Other entities produce their own benchmarks. For example, a UK shareholder entity, ShareAction, has created a Workforce Disclosure Initiative that asks companies to report data on workforce management and supply chains and provides feedback on their disclosures. At the same time, some companies on the receiving end of these and similar campaigns have relied on strong benchmark scores as evidence that their compliance is sufficient.
Whether or not they expressly reference benchmark data, shareholder human rights resolutions are on the rise. Kraft Heinz Co. implemented a global human rights policy in response to a 2019 shareholder resolution requesting information on the company’s process for identifying and assessing human rights risks across its operations and supply chain (the resolution was withdrawn when the company agreed to publish a policy and implement a due diligence process). A similar proposal at Microchip Technology Inc. achieved a majority of votes (51.3 percent). Meanwhile, a proposal that would have required Macy’s Inc. to do the same was defeated at the company’s annual shareholder meeting with 35 percent voting in favor and 52 percent against.

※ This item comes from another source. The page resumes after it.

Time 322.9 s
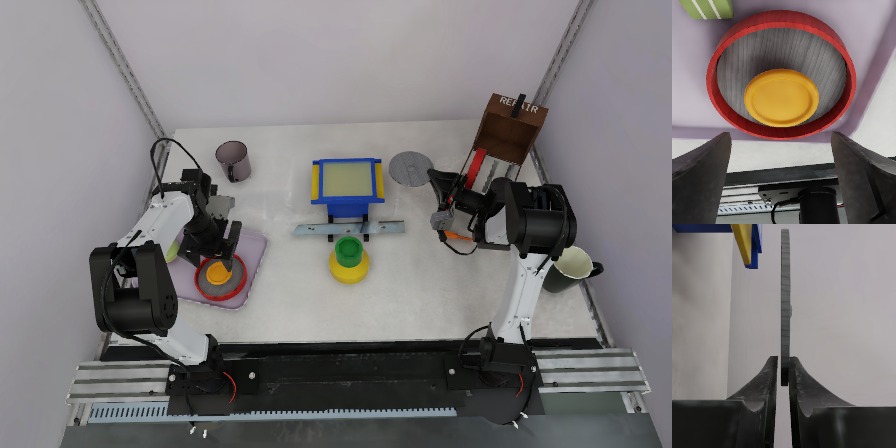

Benchmarks showcase early-stage results to consumers and regulators
Over time, benchmark results can be a tool that differentiates your business from your competitors among clients, customers and other audiences.
To date, there is little evidence that benchmark scores significantly affect consumer purchasing decisions or lead to immediate consumer boycotts. Still, one stated aim of some benchmarks is to influence how consumers approach socially responsible companies, and several of them are exploring ways to improve consumer literacy on these issues.

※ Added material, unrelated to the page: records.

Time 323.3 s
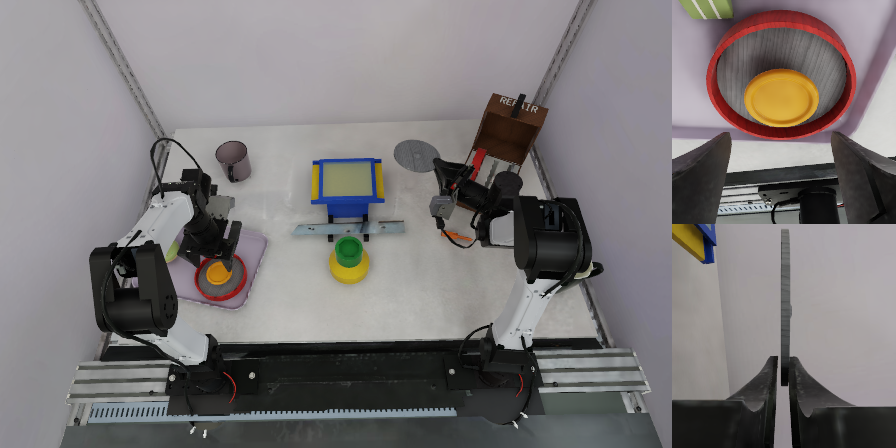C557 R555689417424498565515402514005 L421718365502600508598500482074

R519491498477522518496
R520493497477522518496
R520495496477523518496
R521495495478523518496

The CHRB says it has engaged with a number of governments that have expressed interest in, or applied elements of, the CHRB’s methodology in national-level assessments of companies. Within the EU, discussions of EU non-financial reporting and due diligence issues mention the CHRB. Campaigns in certain European countries seek to use an abridged version of the CHRB methodology as evidence of the need for legislation requiring human rights due diligence. CHRB results also may be influencing some government reviews of National Action Plans (NAPs) on business and human rights (government-led strategies designed to help countries fulfill their responsibility to protect against human rights abuses by third parties, including businesses). The CHRB is providing input on a study assessing potential revisions to Germany’s NAP, and the UK has defended its decision to delay its NAP review, in part to allow the CHRB to demonstrate the proof of concept of benchmarks in a mixed-regulatory approach to improving human rights performance. The CHRB argues that without a baseline understanding of corporate implementation of the UNGP, there is little hope of tracking the impact of (or need for) additional regulations, a lesson learned from the lack of oversight of the implementation of the UK MSA.